Para que a IA Física se desenvolva, primeiro são necessários dados industriais. Grandes quantidades de dados de operação de máquinas, dados de inspeção de qualidade, dados de estado de equipamentos, dados de programação logística e dados de processos de produção estão dispersos em fábricas, parques industriais e sistemas de equipamentos. A Coreia do Sul planeja melhorar o sistema de coleta e utilização de dados industriais, promovendo a entrada desses dados no treinamento de modelos, otimização industrial e controle de robôs. Os chips e centros de dados fornecem poder computacional, o ambiente industrial fornece dados, e a IA Física conecta dados e dispositivos de execução, formando, em última análise, um ecossistema de aplicações voltado para manufatura, logística, robótica e serviços de automação.
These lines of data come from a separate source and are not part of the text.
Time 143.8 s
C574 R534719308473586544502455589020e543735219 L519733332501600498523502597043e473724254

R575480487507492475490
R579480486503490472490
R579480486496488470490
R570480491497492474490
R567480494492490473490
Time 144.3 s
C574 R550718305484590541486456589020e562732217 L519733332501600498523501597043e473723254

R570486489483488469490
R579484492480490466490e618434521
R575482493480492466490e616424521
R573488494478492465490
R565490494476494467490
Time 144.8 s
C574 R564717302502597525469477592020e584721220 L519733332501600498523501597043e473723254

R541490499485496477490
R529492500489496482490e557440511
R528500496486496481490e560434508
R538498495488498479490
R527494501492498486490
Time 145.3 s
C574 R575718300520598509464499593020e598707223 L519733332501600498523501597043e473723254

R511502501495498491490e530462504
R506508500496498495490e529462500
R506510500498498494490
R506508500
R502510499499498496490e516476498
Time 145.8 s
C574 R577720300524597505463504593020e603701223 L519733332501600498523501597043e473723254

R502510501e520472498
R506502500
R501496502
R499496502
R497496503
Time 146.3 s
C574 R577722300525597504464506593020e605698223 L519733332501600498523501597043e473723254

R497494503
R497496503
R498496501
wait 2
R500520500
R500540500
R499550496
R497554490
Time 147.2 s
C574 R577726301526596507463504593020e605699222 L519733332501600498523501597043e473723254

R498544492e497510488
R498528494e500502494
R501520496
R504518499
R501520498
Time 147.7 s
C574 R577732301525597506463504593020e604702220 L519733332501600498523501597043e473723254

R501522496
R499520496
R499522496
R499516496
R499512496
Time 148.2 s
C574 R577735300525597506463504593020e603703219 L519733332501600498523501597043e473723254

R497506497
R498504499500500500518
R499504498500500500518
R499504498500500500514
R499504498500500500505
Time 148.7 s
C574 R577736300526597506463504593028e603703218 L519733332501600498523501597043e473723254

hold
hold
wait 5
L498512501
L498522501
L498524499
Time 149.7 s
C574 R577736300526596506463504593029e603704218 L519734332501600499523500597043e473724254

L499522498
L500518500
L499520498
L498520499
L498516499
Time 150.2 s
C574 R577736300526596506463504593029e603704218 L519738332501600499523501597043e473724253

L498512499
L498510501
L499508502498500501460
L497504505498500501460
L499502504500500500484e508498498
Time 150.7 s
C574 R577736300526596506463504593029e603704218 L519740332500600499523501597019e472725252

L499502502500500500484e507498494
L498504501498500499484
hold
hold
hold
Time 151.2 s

O desenvolvimento regional equilibrado também está incluído no planejamento da infraestrutura de IA. Lee Jae-myung enfatizou que é necessário aliviar o problema da concentração excessiva de recursos na região da capital, permitindo que novas bases de semicondutores, centros de dados de IA e o ecossistema de IA Física impulsionem mais regiões a formar polos industriais. No passado, a Coreia do Sul dependia da região da capital e de algumas grandes empresas para formar um sistema de manufatura eficiente, mas os limites impostos pela concentração de eletricidade, água, terra e talentos estão se tornando evidentes. Se o investimento em infraestrutura de IA continuar a usar o modelo de aglomeração em uma única região, poderá agravar ainda mais a escassez de recursos; se combinado com recursos locais de energia, terra, portos, parques industriais e universidades, há oportunidade de formar novas faixas de crescimento regional.

Para as empresas sul-coreanas, essa direção política afetará diretamente a Samsung Electronics, a SK Hynix, operadores de centros de dados, empresas de robótica, instituições de energia e água, empresas de construção e parques industriais locais. As fábricas de semicondutores precisam de eletricidade estável e água em grande escala, os centros de dados de IA precisam de energia de baixo custo e redes altamente confiáveis, e a IA Física precisa de ambientes fabris e dados industriais. Os três tipos de infraestrutura são interdependentes e determinarão conjuntamente se a Coreia do Sul conseguirá transformar a capacidade dos modelos de IA em capacidade de atualização da manufatura.

Ao colocar chips, centros de dados de IA e IA Física na mesma estrutura estratégica, a Coreia do Sul mostra que a competição em IA já se estendeu da competição por modelos únicos e empresas individuais para a competição em infraestrutura nacional, recursos energéticos, dados industriais e layout regional. A partir de agora, as novas escolhas locacionais de investimento, o suporte de eletricidade e água, a escala de investimento das empresas, a capacidade de acolhimento dos governos locais e o progresso na implantação de centros de dados de IA determinarão se essa estratégia passará de declarações políticas para a fase de construção de engenharia e aplicação industrial.